On Wed, Jan 26, 2022 at 12:26 PM Qu Wenruo <wqu@suse.com> wrote:
>
>
>
> On 2022/1/26 19:40, Filipe Manana wrote:
> > On Wed, Jan 26, 2022 at 08:58:49AM +0800, Qu Wenruo wrote:
> >> In defrag_lookup_extent() we use hardcoded extent size threshold, SZ_128K,
> >> other than @extent_thresh in btrfs_defrag_file().
> >>
> >> This can lead to some inconsistent behavior, especially the default
> >> extent size threshold is 256K.
> >>
> >> Fix this by passing @extent_thresh into defrag_check_next_extent() and
> >> use that value.
> >>
> >> Also, since the extent_thresh check should be applied to all extents,
> >> not only physically adjacent extents, move the threshold check into a
> >> dedicate if ().
> >>
> >> Signed-off-by: Qu Wenruo <wqu@suse.com>
> >> ---
> >>   fs/btrfs/ioctl.c | 12 +++++++-----
> >>   1 file changed, 7 insertions(+), 5 deletions(-)
> >>
> >> diff --git a/fs/btrfs/ioctl.c b/fs/btrfs/ioctl.c
> >> index 0d8bfc716e6b..2911df12fc48 100644
> >> --- a/fs/btrfs/ioctl.c
> >> +++ b/fs/btrfs/ioctl.c
> >> @@ -1050,7 +1050,7 @@ static struct extent_map *defrag_lookup_extent(struct inode *inode, u64 start,
> >>   }
> >>
> >>   static bool defrag_check_next_extent(struct inode *inode, struct extent_map *em,
> >> -                                 bool locked)
> >> +                                 u32 extent_thresh, bool locked)
> >>   {
> >>      struct extent_map *next;
> >>      bool ret = false;
> >> @@ -1066,9 +1066,11 @@ static bool defrag_check_next_extent(struct inode *inode, struct extent_map *em,
> >>      /* Preallocated */
> >>      if (test_bit(EXTENT_FLAG_PREALLOC, &em->flags))
> >>              goto out;
> >> -    /* Physically adjacent and large enough */
> >> -    if ((em->block_start + em->block_len == next->block_start) &&
> >> -        (em->block_len > SZ_128K && next->block_len > SZ_128K))
> >> +    /* Extent is already large enough */
> >> +    if (next->len >= extent_thresh)
> >> +            goto out;
> >
> > So this will trigger unnecessary rewrites of compressed extents.
> > The SZ_128K is there to deal with compressed extents, it has nothing to
> > do with the threshold passed to the ioctl.
>
> Then there is still something wrong.
>
> The original check will only reject it when both conditions are met.
>
> So based on your script, I can still find a way to defrag the extents,
> with or without this modification:

Right, without the intermediary write to file "baz", this patchset
brings a regression in regards to
compressed extents - when they are adjacent, which is typically the
case when doing large writes,
as they'll create multiple extents covering consecutive 128K ranges.
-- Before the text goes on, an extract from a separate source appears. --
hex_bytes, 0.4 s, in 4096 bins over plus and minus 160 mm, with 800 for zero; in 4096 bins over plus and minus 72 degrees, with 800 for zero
With the write to file "baz", as I pasted it, it happens before and
after the patchset.

>
>         mkfs.btrfs -f $DEV
>         mount -o compress $DEV $MNT
>
>         xfs_io -f -c "pwrite -S 0xab 0 128K" $MNT/file1
>         sync
>         xfs_io -f -c "pwrite -S 0xab 0 128K" $MNT/file2
>         sync
>         xfs_io -f -c "pwrite -S 0xab 128K 128K" $MNT/file1
>         sync
>
>         echo "=== file1 before defrag ==="
>         xfs_io -f -c "fiemap -v" $MNT/file1
>         echo "=== file1 after defrag ==="
>         btrfs fi defrag $MNT/file1
>         sync
>         xfs_io -f -c "fiemap -v" $MNT/file1
>
> The output looks like this:
>
> === before ===
> /mnt/btrfs/file1:
>   EXT: FILE-OFFSET      BLOCK-RANGE      TOTAL FLAGS
>     0: [0..255]:        26624..26879       256   0x8
>     1: [256..511]:      26640..26895       256   0x9
> === after ===
> /mnt/btrfs/file1:
>   EXT: FILE-OFFSET      BLOCK-RANGE      TOTAL FLAGS
>     0: [0..255]:        26648..26903       256   0x8
>     1: [256..511]:      26656..26911       256   0x9
>
> No matter if the patch is applied, the result is the same.

Yes, explained above.

>
> So thank you very much for finding another case we're not handling well...
>
>
> BTW, if the check is want to reject adjacent non-compressed extent, the
> original one is still incorrect, we can have extents smaller than 128K
> and is still uncompressed.
>
> So what we really want is to reject physically adjacent, non-compressed
> extents?

We want to avoid doing work that does nothing.
If 2 consecutive extents are compressed and at least one is already
128K, then it's a waste of time, IO and CPU.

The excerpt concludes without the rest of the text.